So treiben Sie richtig Sport
Ein Hamburger Arzt spricht über die Gefahren durch extreme Bewegung
Dr. Oliver Niggemeyer (49) ist Orthopäde, Unfallchirurg und Rheumatologe am Westklinikum in Rissen. Die MOPO sprach mit ihm darüber, weshalb viele Spitzensportler im Alter körperlich am Ende sind – und wie man sich gesund bewegt.
MOPO: Sport ist Mord, sagt der Volksmund. Das Beispiel Boris Becker beweist, wie wahr dieser Satz ist, oder?
Dr. Oliver Niggemeyer: Nein, Sport ist nicht Mord. Es kommt auf die Dosierung an. Wenn jemand in exzessiver Weise Leistungssport betreibt, wie Boris Becker das gemacht hat, dann ist das tatsächlich nicht unbedingt gesundheitsförderlich. Sport als Hobby zu betreiben, ist dagegen sehr empfehlens- wert, denn er hat lebensverlängern- de Wirkung, vorausgesetzt, ein paar Grundregeln werden beachtet.
Worauf sollte man achten, was sollte man auf keinen Fall tun? Bleiben wir beim Beispiel Boris Becker: Der hatte eine unheimlich große Begabung fürs Tennis, hat super gespielt. Aber was seine Konstitution angeht, so muss man feststellen, dass er mit seiner athletischen Spielweise immer eine sehr hohe körperliche Belastung eingegangen ist. Damit hat er sich auf Dauer einfach zu viel zugemutet. Neigung ist das eine. Daneben sollte jeder darauf achten, dass er für den Sport, den er machen will, auch die körperlichen Voraussetzungen mitbringt. Soll heißen: Mit der Konstitution eines SumoRingers werden Sie in der Leichtathletik nichts. Und sind Sie extrem zierlich, werden Sie sich im Boxen gegen Klitschko schwerlich behaupten können.

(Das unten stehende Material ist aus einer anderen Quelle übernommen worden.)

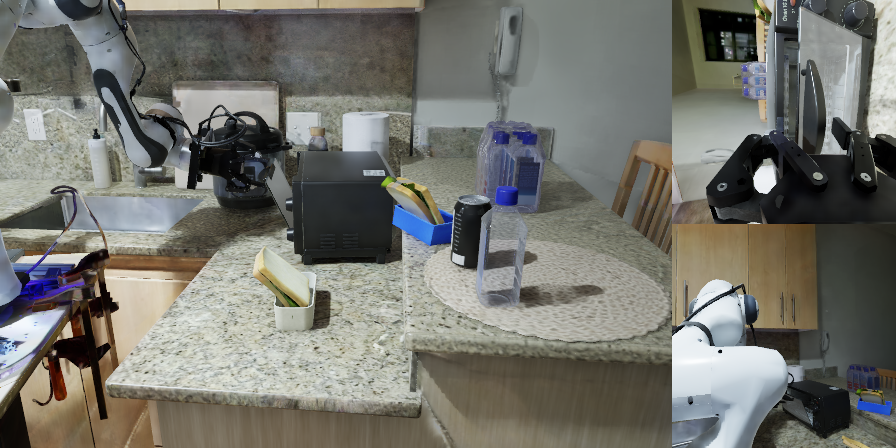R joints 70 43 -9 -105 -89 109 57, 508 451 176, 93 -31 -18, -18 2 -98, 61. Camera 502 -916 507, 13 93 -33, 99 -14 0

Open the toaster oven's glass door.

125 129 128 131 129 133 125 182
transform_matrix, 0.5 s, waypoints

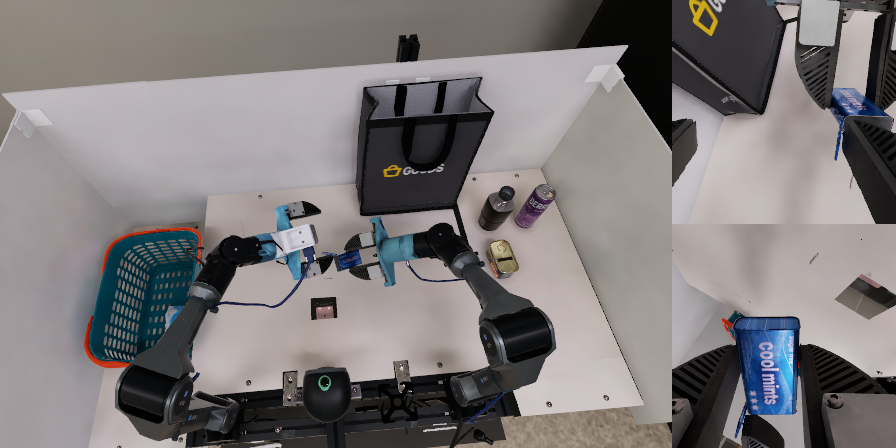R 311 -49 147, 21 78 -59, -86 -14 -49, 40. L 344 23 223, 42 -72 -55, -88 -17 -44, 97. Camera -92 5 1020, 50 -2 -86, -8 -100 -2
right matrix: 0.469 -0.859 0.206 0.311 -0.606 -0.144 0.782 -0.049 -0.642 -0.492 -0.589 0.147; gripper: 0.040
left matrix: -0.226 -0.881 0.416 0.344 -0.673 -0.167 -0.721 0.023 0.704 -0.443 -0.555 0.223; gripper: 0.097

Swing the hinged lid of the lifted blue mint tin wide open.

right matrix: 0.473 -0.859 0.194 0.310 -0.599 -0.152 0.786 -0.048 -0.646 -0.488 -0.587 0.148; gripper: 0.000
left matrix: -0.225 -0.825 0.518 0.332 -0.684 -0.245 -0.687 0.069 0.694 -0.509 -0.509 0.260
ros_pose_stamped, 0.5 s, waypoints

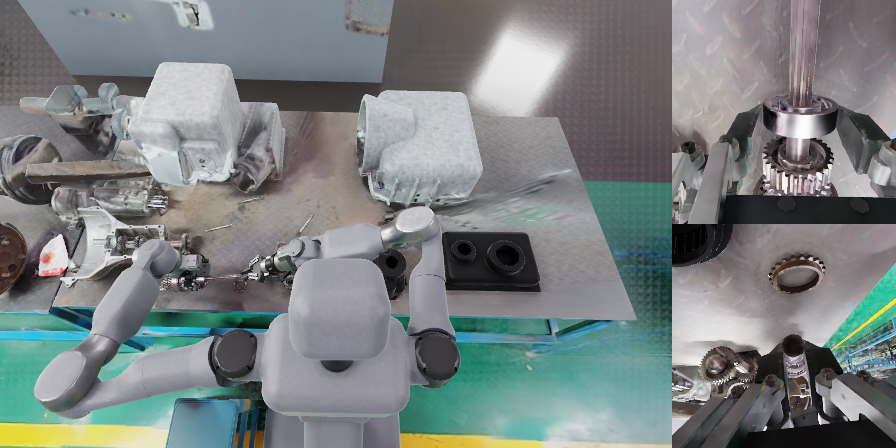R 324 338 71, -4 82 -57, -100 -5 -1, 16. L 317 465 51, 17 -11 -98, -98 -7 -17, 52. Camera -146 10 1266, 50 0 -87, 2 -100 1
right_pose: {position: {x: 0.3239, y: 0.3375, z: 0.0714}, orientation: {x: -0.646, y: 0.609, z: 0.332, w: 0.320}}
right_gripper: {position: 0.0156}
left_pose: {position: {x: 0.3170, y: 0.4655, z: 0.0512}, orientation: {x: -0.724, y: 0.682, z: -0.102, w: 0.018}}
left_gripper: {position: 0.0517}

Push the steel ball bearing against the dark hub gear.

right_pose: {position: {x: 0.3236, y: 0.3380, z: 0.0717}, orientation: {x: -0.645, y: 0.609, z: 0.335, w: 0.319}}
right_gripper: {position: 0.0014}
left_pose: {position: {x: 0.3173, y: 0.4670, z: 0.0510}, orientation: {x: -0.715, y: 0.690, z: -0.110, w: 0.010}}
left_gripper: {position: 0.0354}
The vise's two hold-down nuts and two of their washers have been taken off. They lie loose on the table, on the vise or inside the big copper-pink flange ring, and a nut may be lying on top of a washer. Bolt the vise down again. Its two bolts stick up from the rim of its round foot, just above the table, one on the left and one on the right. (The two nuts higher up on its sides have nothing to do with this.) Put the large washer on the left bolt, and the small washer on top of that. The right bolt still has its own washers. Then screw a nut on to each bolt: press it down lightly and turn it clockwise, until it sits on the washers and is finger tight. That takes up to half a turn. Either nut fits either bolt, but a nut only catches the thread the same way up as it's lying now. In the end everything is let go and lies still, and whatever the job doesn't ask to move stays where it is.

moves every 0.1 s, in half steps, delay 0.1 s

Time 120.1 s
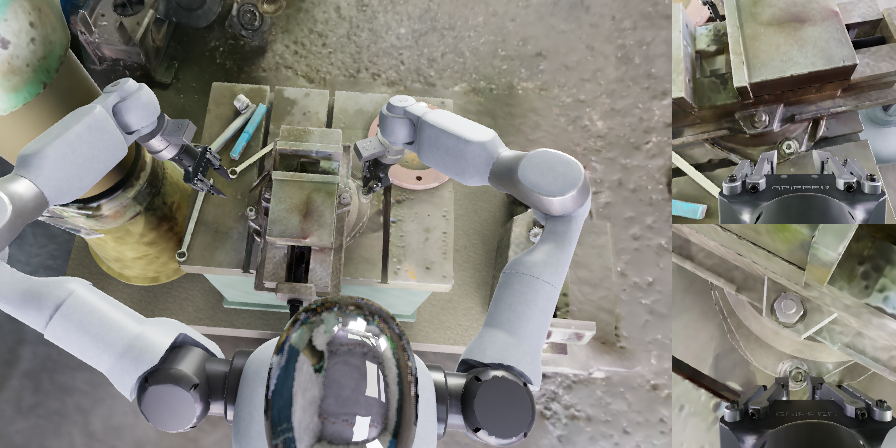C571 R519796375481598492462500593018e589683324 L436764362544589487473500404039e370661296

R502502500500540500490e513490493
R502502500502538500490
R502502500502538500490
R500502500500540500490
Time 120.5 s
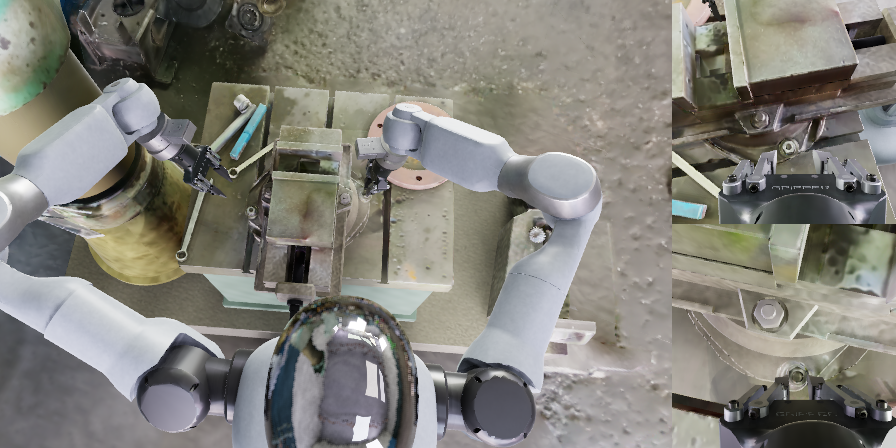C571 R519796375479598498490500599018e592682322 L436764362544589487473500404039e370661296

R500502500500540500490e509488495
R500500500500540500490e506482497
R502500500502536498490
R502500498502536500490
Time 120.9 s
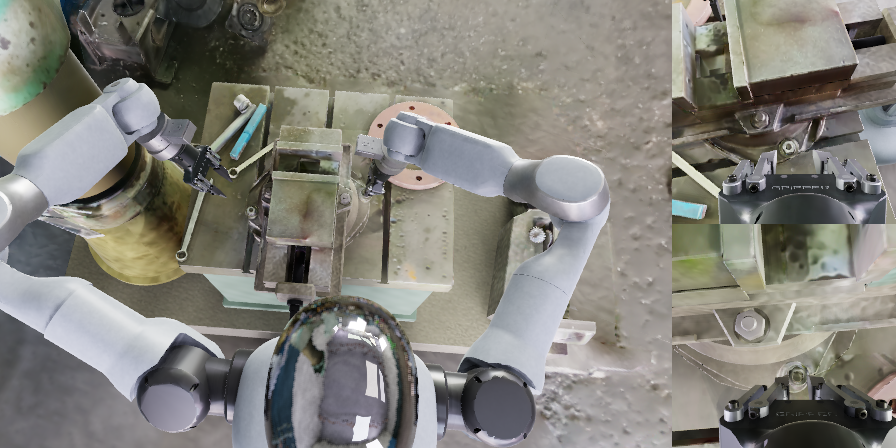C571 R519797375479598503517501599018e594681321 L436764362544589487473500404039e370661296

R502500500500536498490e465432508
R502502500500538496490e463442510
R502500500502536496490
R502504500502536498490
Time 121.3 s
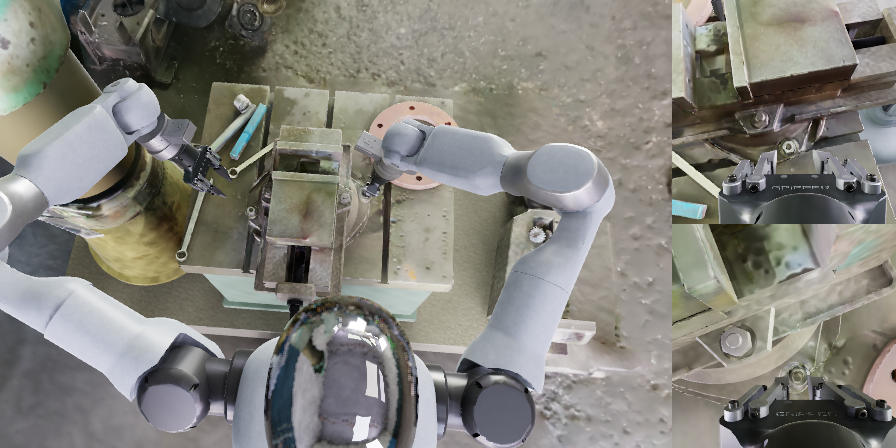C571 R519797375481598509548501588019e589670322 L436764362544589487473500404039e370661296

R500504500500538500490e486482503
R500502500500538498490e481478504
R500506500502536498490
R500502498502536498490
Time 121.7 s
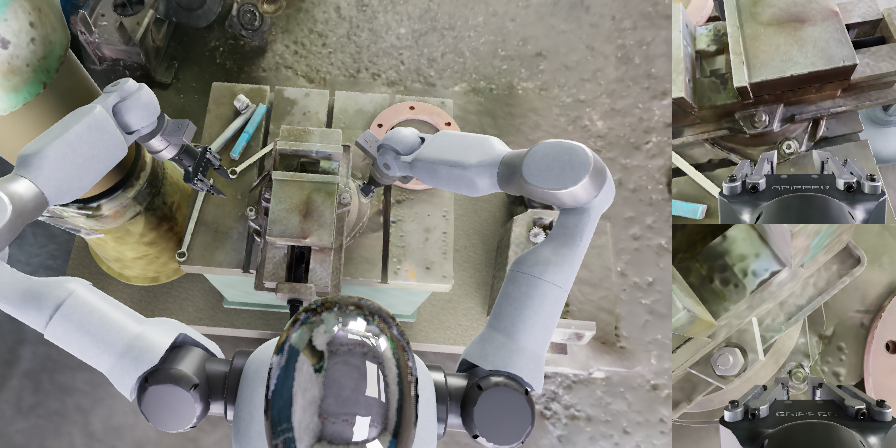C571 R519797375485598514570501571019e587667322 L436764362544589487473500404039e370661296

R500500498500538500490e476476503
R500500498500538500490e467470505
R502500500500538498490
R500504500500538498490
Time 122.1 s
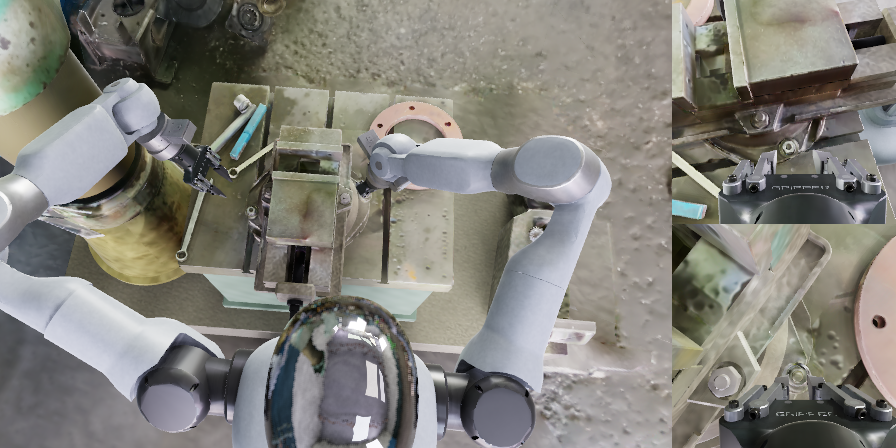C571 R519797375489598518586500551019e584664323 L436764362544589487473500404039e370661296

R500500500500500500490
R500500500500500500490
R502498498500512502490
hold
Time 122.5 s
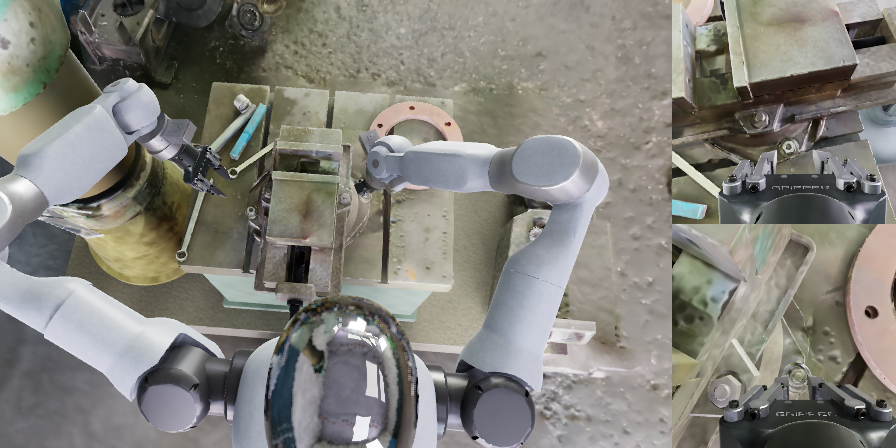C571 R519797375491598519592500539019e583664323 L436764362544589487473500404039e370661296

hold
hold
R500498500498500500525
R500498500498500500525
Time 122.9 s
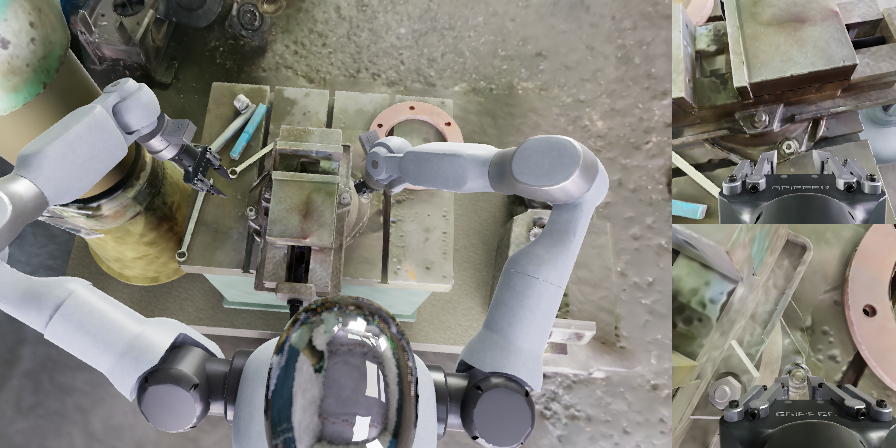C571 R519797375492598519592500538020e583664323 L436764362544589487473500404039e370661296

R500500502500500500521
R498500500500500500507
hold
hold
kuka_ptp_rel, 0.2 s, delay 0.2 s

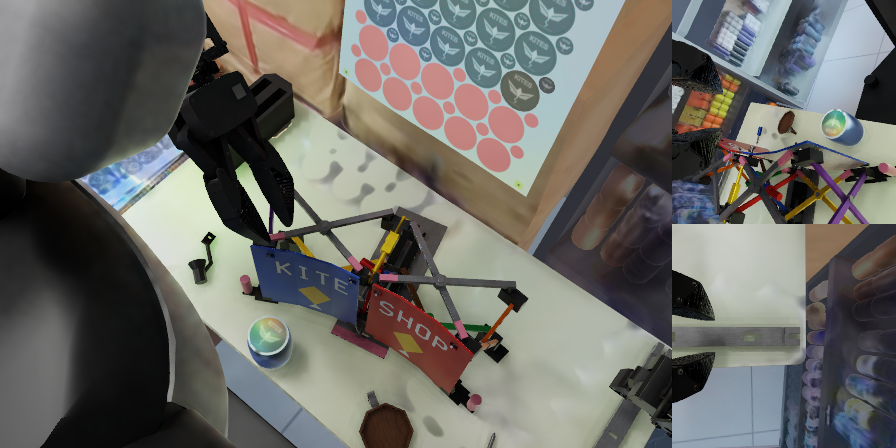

Wenn ich an Spitzensportler denke, die zu körperlichen Wracks geworden sind, fällt mir vor allem Bernd Kannenberg ein, der 1972 Gold im Gehen gewann und der sich heute wegen eines Hüftschadens ohne Schmerzmittel nicht fortbewegen kann ...
Kannenberg ist ein gutes Beispiel: Der Bewegungsablauf der Sportgeher ist alles andere als natürlich – schon weil die Statuten vorschreiben, dass immer ein Fuß am Boden zu sein hat. Das ist Gift für den Körper. Dass ein Mensch, der einen solch physiologisch bedenklichen Sport ausübt, im Alter Probleme bekommt, kann eigentlich niemanden überraschen. Es gibt aber auch Sportarten wie etwa das Radfahren, das eine viel geringere physiologische Belastung darstellt, und deshalb war ein Mann wie Radrennlegende Rudi Altig bis ins hohe Alter extrem rüstig.
Ich habe einen Menschen im Freundeskreis, der ziemlich übergewichtig ist, nie Sport gemacht hat. Plötzlich hat er begonnen, täglich um die Alster zu rennen. Alles soll anders werden. Ist das eine gute Idee?
Gute Vorsätze können einen ganz schön in die Sackgasse bringen. Einer, der – sagen wir – 140 Kilo auf die Waage bringt, wird nicht zum Marathonläufer, jedenfalls nicht über Nacht. Ich kann Leuten, die anfangen wollen mit Sport, nur raten, dass sie erst mal einen Arzt fragen oder sonst jemanden, der sich auskennt. Man muss sich darüber im Klaren sein, dass es sehr schädlich ist, wenn – wie bei übergewichtigen Menschen – ein Übermaß an Kräften auf Gelenke und Knochen einwirkt.